Save its state to be resumed later!

What record-keeping mechanism does the OS maintain to keep track of a process' state? In other words, where should its state be saved?

In the Process Control Block (PCB)! This is stored in the kernel's stack.

This is one of the most fundamental operations of process scheduling because it involves swapping one process from the CPU to another while maintaining its state.

Formally, a context switch occurs when an interrupt saves the state of a running process, and restores the state of another.

Visually, a context switch looks like:

The above plainly illustrates what happens during a single context switch, but we haven't yet considered how to manage context switches between multiple processes.

ADT: We may, at any time, have a variety of processes in the ready state, but only a finite number of processors to assign them to. What data structure would make sense to store an ordering in which to execute processes that are ready?

A queue!

Implementation: Now, consider: There are likely to be many, frequent additions and removals of processes from the queue.
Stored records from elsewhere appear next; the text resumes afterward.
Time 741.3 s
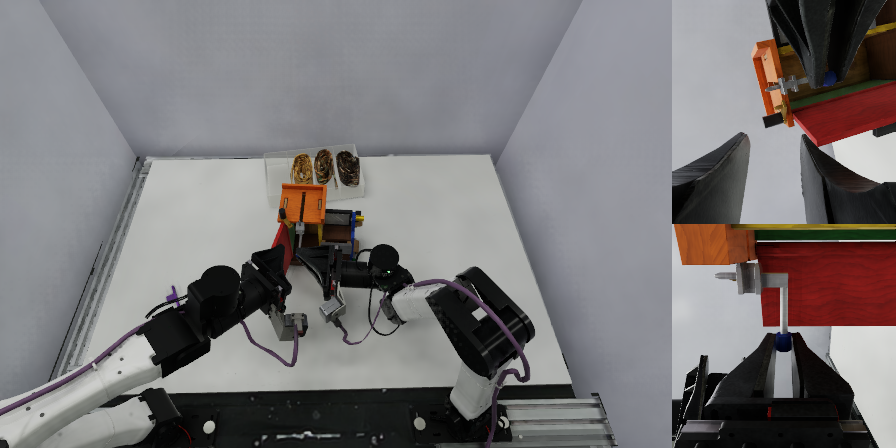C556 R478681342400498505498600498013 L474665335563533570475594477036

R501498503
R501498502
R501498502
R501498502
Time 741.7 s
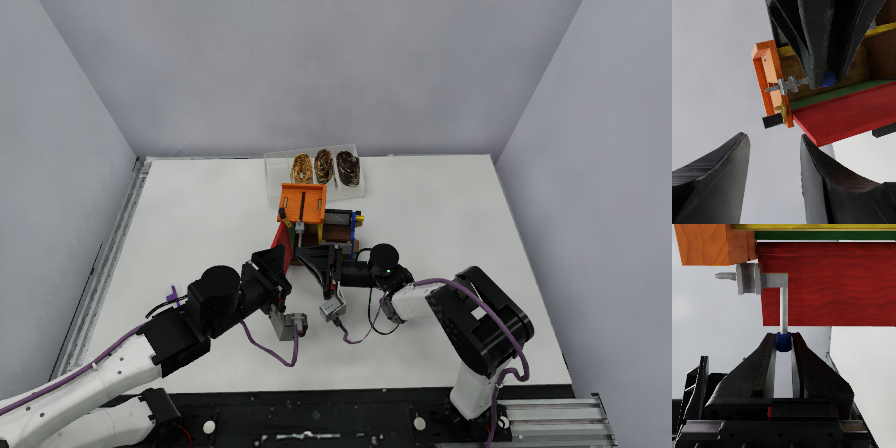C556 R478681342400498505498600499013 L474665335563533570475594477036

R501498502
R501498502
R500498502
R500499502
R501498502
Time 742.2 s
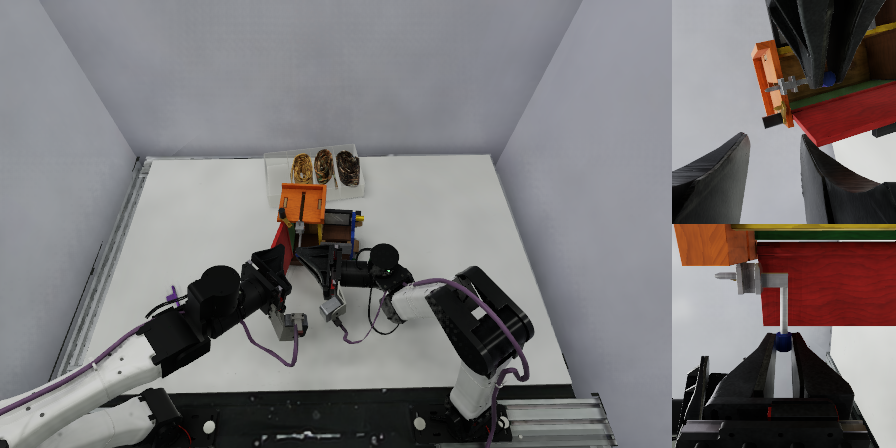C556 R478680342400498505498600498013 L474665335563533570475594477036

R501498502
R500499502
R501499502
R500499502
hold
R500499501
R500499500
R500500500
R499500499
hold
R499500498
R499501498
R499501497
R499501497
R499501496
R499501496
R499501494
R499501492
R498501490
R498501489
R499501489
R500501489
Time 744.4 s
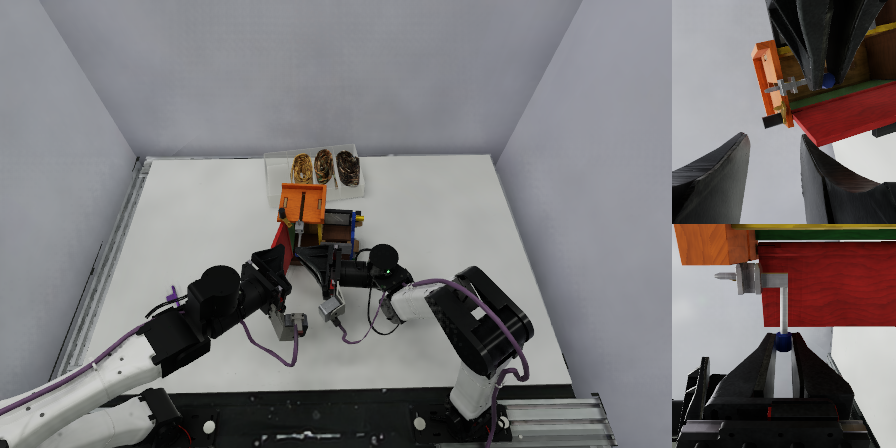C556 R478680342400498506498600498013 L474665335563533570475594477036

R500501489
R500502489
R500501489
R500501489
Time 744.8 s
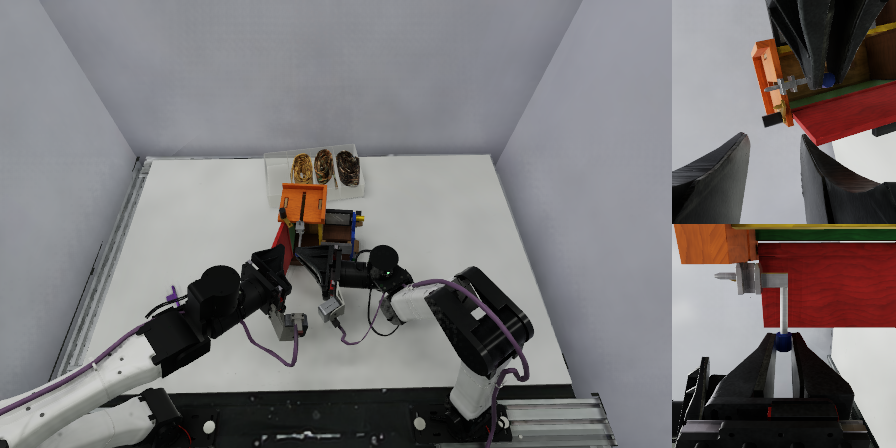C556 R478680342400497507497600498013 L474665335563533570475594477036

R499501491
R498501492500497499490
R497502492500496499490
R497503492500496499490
How should we implement the queue and what would we be storing in it?

A linked list with a head and tail pointer to Process Control Blocks!

This is precisely how the process queues are implemented, but there are a variety of different process queues as well.

What topic that we learned about in the first 1/3 of the course suggests the necessity of device queues and why?

The memory hierarchy, which asserts that I/O requests can take a very long time to complete, and therefore the processor can be doing other things with other processes while a process is in the wait state.

Pictorially, these queues look like the following (again, shamelessly stolen from your text because I can't be bothered to draw some boxes):

Now that we've seen how scheduling happens, in the abstract, let's consider some more concrete operations that we can perform with processes.

Since we are all familiar with the fruits of multitasking and multiprogramming, it may come as a surprise that processes, too, are organized hierarchically.

A process may spawn a new subprocess via an OS' create-process system call, which varies from OS to OS. In Unix, creating a child process is to (and corresponds to the system call of the same name) fork a new process.

The creating process is called the parent, and the created process is the child, thus creating a tree of processes originating from the initial process.

To keep track of processes in the tree, each process is assigned a unique process identifier (pid).

...but enough of these definitions! Let's sink our teeth into some hands-on process practice... some proctice, if you will!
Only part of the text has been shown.